Non que nous prétendions en endosser toutes les affirmations. Nous savons trop bien que plus ou moins consciemment, des journalistes italiens – dont beaucoup s’accommodèrent fort patiemment du fascisme – peuvent, en plus du désir de copie sensationnelle propre à la profession, trouver aujourd’hui une certaine satisfaction à constater les ennuis des puissances qui, à la différence de leur patrie, n’ont pas encore dû complètement abandonner leur ancien domaine colonial.
Donc, devant le texte en question, prudence, – encore qu’il ait toutes les apparences du sérieux et d’un simple rapport non infléchi dans un sens ou dans l’autre. Et voilà bien pourquoi nous en condensons ci-dessous quelques éléments, dans le propos – sans plus – de les verser au dossier.
Egisto Corradi – c’est le nom du reporter – raconte d’abord par quelle suite de rendez-vous clandestins il a pu, à Fez – où, comme dans tout le Maroc, les membres de l’Istiqlal sont contraints d’en agir illégalement, après l’interdiction de leur parti – être reçu par un intellectuel marocain qui, témoin quelques semaines auparavant des événements de Casablanca, lui en fit le récit dans un français impeccable.

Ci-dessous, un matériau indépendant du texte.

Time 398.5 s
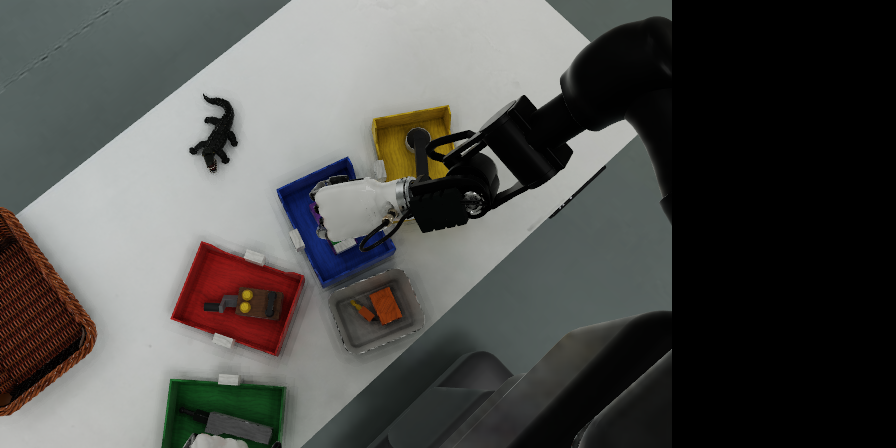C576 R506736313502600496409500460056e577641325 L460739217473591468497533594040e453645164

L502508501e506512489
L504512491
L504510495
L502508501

À en croire ce témoin, évidemment partial – mais comment pourrait-il ne pas l’être ? – la troupe, sans sommation préalable, tira la première sur la foule qui voulait passer outre à l’interdiction de la grève et de la manifestation organisées pour protester contre l’assassinat de Ferat Hached. Il convient toutefois de préciser que le premier mort fut un Français : un civil, mais qui, en guise de civilité, avait, de sa fenêtre, ouvert le feu sur les manifestants, lesquels enfoncèrent la porte de sa maison et, littéralement, le déchirèrent. Pas besoin de dire – mais ce n’est peut-être point la seule raison pour laquelle ni le journaliste italien ni son interlocuteur, en effet, ne le disent pas – que les esprits étaient donc, dès avant l’arrivée de la troupe, on ne peut plus montés, et que, dans cette atmosphère de rage ou de panique, les fusils (malheureusement des fusils-mitrailleurs) apparemment partirent tout seuls, comme par un réflexe de ceux dont la condition est d’être en armes.

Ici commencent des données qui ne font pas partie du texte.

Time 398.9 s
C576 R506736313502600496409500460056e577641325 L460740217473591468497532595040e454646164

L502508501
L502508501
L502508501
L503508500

Quoi qu’il en soit, et sans nous attarder à l’affirmation – non tout à fait invraisemblable – selon laquelle des sous-ordres locaux auraient provoqué les incidents (le mot est bien faible); sans nous étendre davantage sur la façon bestiale dont les ouvriers marocains, enfermés comme dans une souricière dans la Maison des Syndicats, puis contraints d’en sortir par groupes de dix, auraient été affreusement battus, il reste – toujours selon le récit du Marocain – que le nombre des morts serait au total de huit cents à mille. Du seul côté marocain s’entend, car si quelques malheureux passants furent effectivement victimes de la fureur populaire, dans la rencontre proprement dite entre manifestants et forces de l’«ordre », ni la police ni la troupe n’ont eu de tués. Or, ce chiffre de moins de presque un millier laisse d’autant plus rêveur que, comme le fit remarquer le journaliste à son hôte, si le nombre officiel des victimes est censé ne guère dépasser la cinquantaine, les Européens de là-bas, entre eux, parlaient de quinze cents.
Répétons-le : les dires à l’instant rapportés, nous nous contentons de les verser au dossier de l’effroyable et tragique affaire, Avouons cependant, et sans honte, l’inquiétude, l’angoisse qu’ils nous ont laissée.
Sur cette même page du Corriere, le reportage daté de Fez est surmonté d’une photo : un groupe de Blancs du Kénya réclamant contre les Mau-Mau la suppression du contrôle de Londres, jugé trop gêneur pour une « saine » politique raciste.
Et dans la colonne voisine de l’article marocain, une dépêche datée de Bordeaux, et consacrée au procès des massacreurs d’Oradour.
On voudrait bien que la vraie France ne fût pas du mauvais côté.